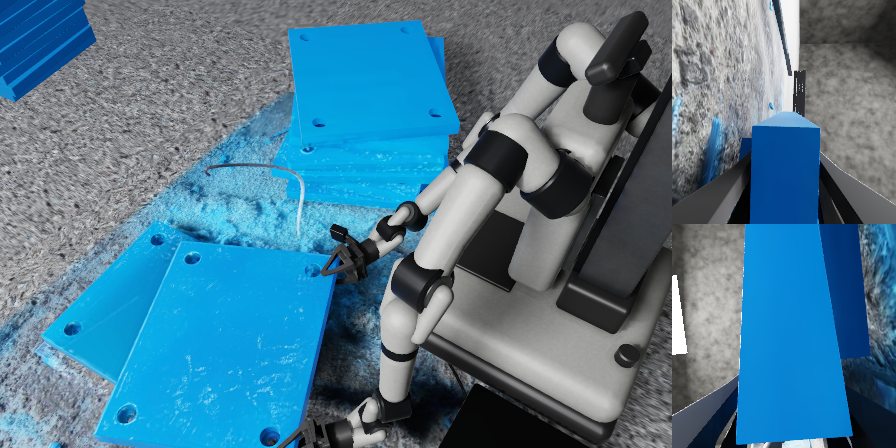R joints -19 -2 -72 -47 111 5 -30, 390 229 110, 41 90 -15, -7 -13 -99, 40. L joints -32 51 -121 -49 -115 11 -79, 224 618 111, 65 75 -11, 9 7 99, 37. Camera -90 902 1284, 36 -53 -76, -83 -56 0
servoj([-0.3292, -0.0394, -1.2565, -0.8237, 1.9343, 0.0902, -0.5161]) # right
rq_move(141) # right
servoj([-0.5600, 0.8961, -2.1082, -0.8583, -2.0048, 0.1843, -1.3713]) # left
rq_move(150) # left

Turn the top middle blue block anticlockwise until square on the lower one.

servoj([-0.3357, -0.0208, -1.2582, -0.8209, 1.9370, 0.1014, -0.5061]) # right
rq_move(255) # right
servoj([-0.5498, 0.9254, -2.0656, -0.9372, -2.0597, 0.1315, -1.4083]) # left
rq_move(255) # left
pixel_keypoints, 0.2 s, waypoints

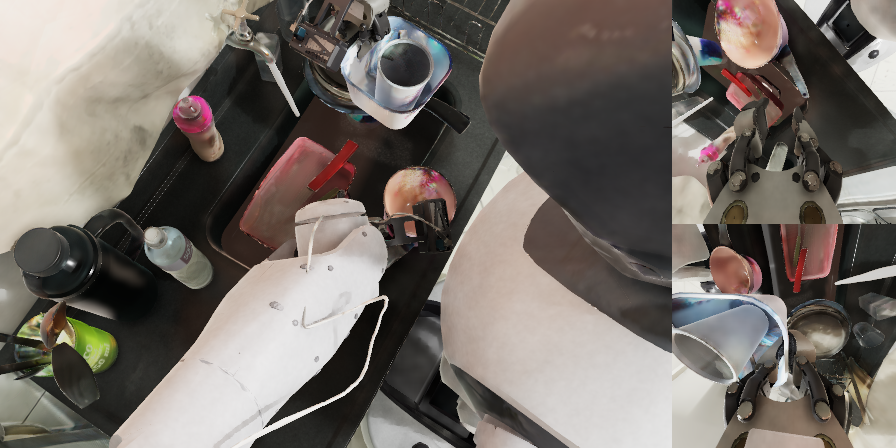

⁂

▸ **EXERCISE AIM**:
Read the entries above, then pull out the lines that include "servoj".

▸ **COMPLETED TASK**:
servoj([-0.3292, -0.0394, -1.2565, -0.8237, 1.9343, 0.0902, -0.5161]) # right
servoj([-0.5600, 0.8961, -2.1082, -0.8583, -2.0048, 0.1843, -1.3713]) # left
servoj([-0.3357, -0.0208, -1.2582, -0.8209, 1.9370, 0.1014, -0.5061]) # right
servoj([-0.5498, 0.9254, -2.0656, -0.9372, -2.0597, 0.1315, -1.4083]) # left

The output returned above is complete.